EL PUEBLO

 

 

                                                    El pueblo es gris y triste. Si estoy ausente pienso
                                                    que la ausencia parece que lo acercaran a mí.
 
                                                                                                   PABLO NERUDA
  
          EL PUEBLO ES PEQUEÑO y chato. En verano casi se pierde entre el polvo blancuzco de sus calles y la desorbitada exhuberancia de arboledas y yuyales. En invierno, en cambio, queda aislado por el barro y las lluvias. Pero en cualquier época del año es gris y monótono.
          De por si es poca cosa. No tiene ni fábricas, ni edificios altos, ni calles importantes. Esta como separado del resto del mundo: una isla en medio de los campos y las cuchillas. “Un pueblo de mala muerte”, dicen los forasteros, en el que no se sabe que hacer.

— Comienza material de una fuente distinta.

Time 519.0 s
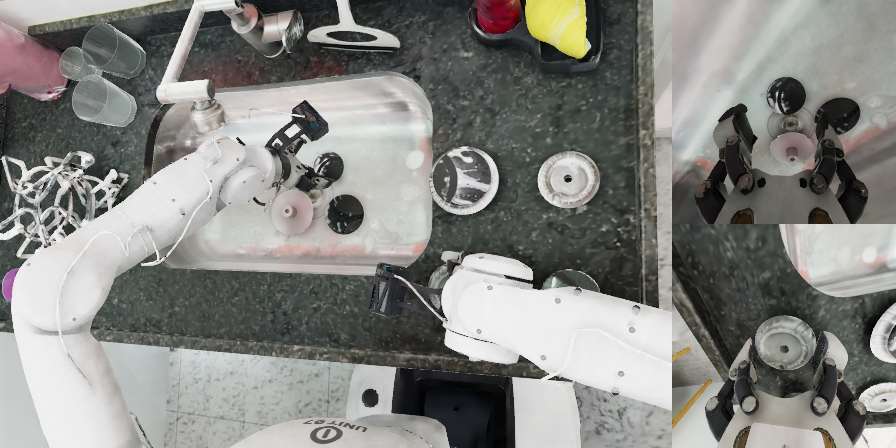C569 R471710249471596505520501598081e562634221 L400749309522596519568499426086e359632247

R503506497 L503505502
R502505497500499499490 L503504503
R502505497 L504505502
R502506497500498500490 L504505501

          Creció donde esta por una equivocación de los ingleses que en aquella época –la de su origen- tendían las vías del ferrocarril General Urquiza. En realidad, el pueblo había nacido más arriba, casi a orillas del río Gualeguay, frente a un legendario cementerio querandí y en medio de un monte de talas que los italianos, no bien llegaron, comenzaron a desmontar. Apenas abierto un claro, sobre la tierra que no estaba bien aislada todavía, construyeron una capilla, porque como buenos italianos “La Madonna prima de tutto”; en seguida, en frente, en un boliche en el que de entrada nomás aprendieron a jugar a las tabas y a la pelota; después alinearon las casillas que cobijarían las familias de los primos y de los primos de los primos, porque habían venido todos juntos, en bandada, de la Alta Italia; para ser más precisos de Veneto.

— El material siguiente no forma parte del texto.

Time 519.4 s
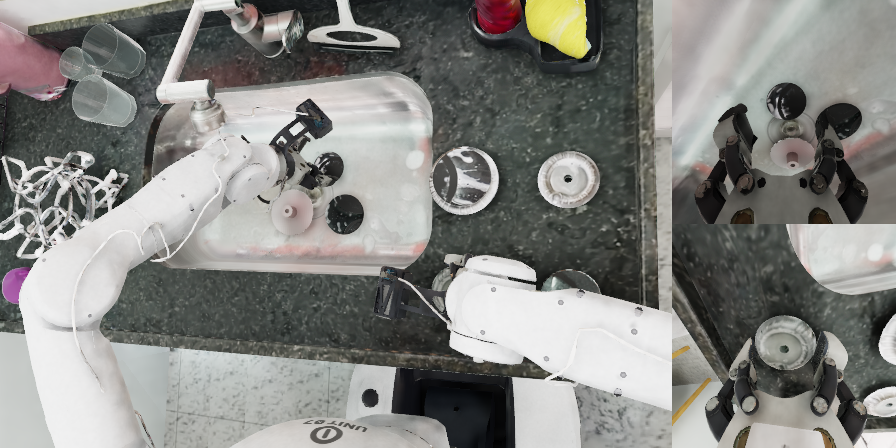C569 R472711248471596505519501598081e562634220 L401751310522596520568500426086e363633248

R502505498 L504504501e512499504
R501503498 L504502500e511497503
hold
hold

          Con la equivocación, los ingleses ganaron ocho leguas de vías y ahorraron miles de pesos –de aquella época- en jornales. Pero, en este punto, los ingleses demostraron su carácter: no transaron. Desde entonces hasta hoy, en el pueblo quedó la expresión “equivocarse como un inglés” o “este se la da de ingles” –con el tiempo la expresión ha tomado variantes, pero siempre sirve para designar lo mismo: un avivado-; y aunque la usan todos, solo los muy viejos –y ya van quedando pocos-, recuerdan por que se dice.
          Plantada la estación del ferrocarril ocho leguas más abajo, a los italianos no les quedó otro camino que volver a trasladar a sus cachorros y alinearlos entonces en torno a esa pequeña casilla de zinc y de madera que había sido tan poderosa como para movilizarlos por segunda vez. Y allá, en el rincón que desde entonces se llamó Talitas, quedó la capilla, ampulosa e inservible y el almacén con su cancha de pelota llenas de yuyos y sus estantes vacíos, consumiendo su doble elegante inutilidad en los lentos días de una decadencia que ya cuenta cerca de cien años. Pero ambos, de algún modo, testifican aquel primer impulso colonizador, decidido y romántico, que quiso levantar un pueblo frente a un río criollo y un cementerio indio.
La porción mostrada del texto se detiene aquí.